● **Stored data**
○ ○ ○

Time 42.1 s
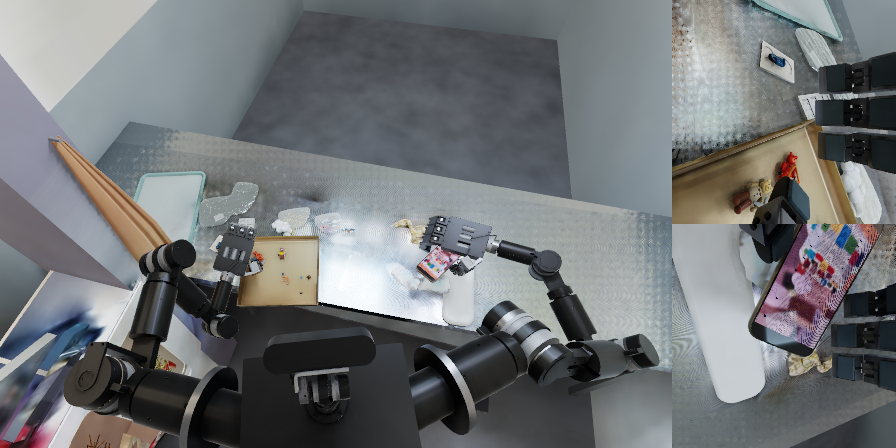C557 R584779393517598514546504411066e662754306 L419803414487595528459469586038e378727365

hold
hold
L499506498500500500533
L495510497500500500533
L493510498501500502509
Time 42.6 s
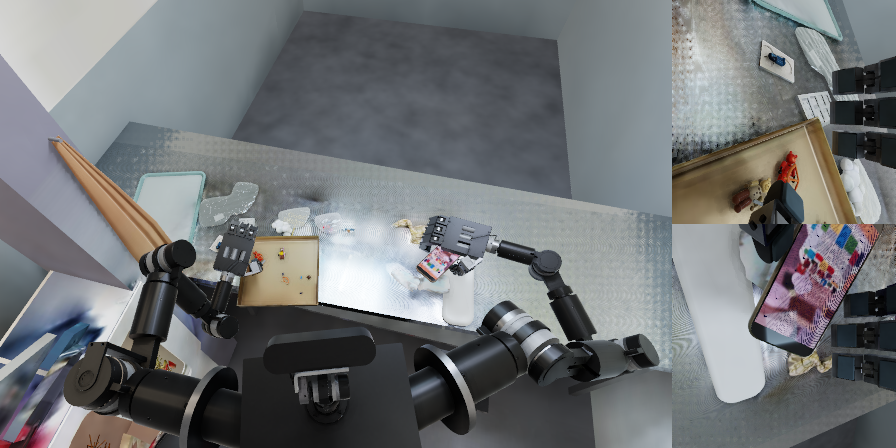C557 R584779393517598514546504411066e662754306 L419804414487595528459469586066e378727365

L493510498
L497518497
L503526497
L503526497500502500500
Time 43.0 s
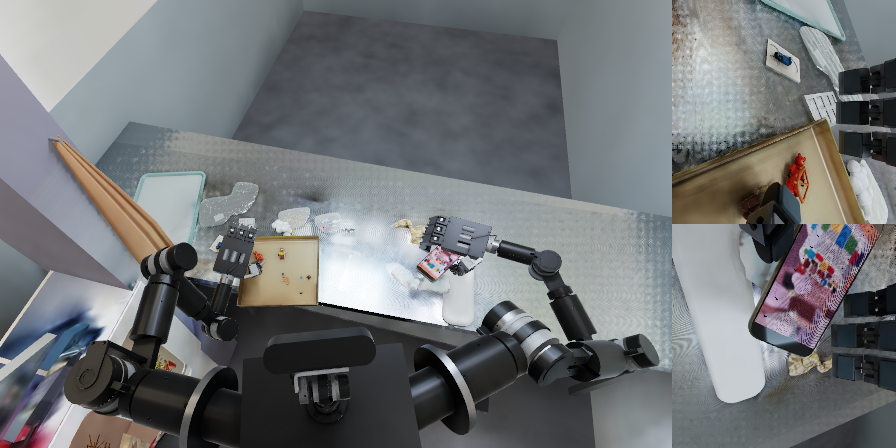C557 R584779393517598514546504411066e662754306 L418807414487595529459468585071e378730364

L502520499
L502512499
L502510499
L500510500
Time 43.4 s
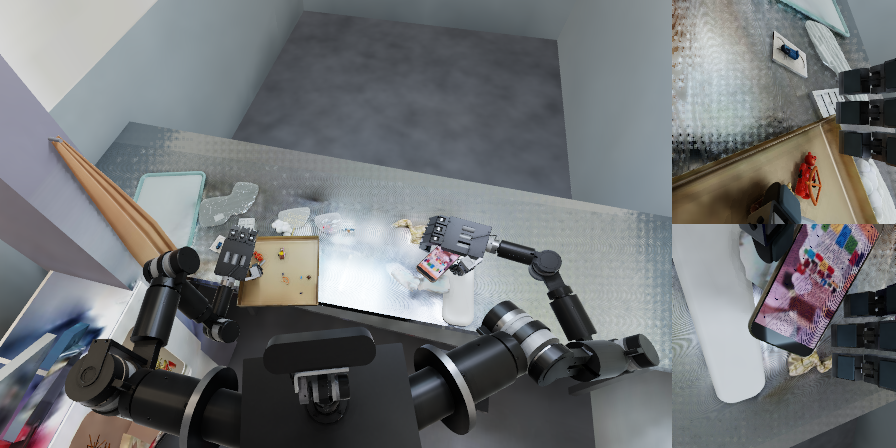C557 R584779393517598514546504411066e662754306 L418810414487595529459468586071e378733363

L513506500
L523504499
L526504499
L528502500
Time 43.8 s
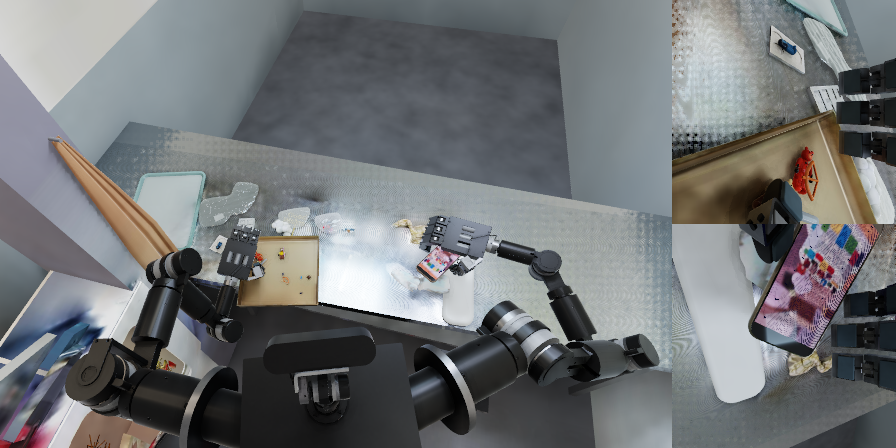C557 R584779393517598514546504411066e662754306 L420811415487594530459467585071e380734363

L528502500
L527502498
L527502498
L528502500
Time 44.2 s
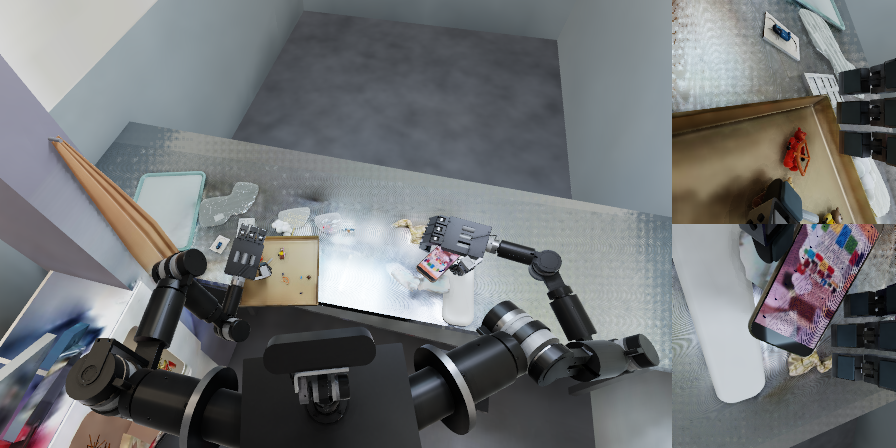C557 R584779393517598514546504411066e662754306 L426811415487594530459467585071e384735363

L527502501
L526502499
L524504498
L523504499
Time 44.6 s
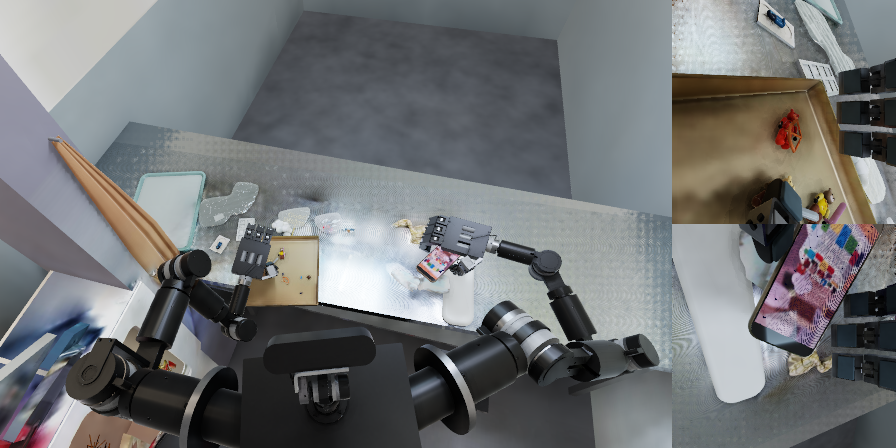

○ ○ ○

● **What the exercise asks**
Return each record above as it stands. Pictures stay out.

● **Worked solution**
Time 42.1 s
C557 R584779393517598514546504411066e662754306 L419803414487595528459469586038e378727365

hold
hold
L499506498500500500533
L495510497500500500533
L493510498501500502509
Time 42.6 s
C557 R584779393517598514546504411066e662754306 L419804414487595528459469586066e378727365

L493510498
L497518497
L503526497
L503526497500502500500
Time 43.0 s
C557 R584779393517598514546504411066e662754306 L418807414487595529459468585071e378730364

L502520499
L502512499
L502510499
L500510500
Time 43.4 s
C557 R584779393517598514546504411066e662754306 L418810414487595529459468586071e378733363

L513506500
L523504499
L526504499
L528502500
Time 43.8 s
C557 R584779393517598514546504411066e662754306 L420811415487594530459467585071e380734363

L528502500
L527502498
L527502498
L528502500
Time 44.2 s
C557 R584779393517598514546504411066e662754306 L426811415487594530459467585071e384735363

L527502501
L526502499
L524504498
L523504499
Time 44.6 s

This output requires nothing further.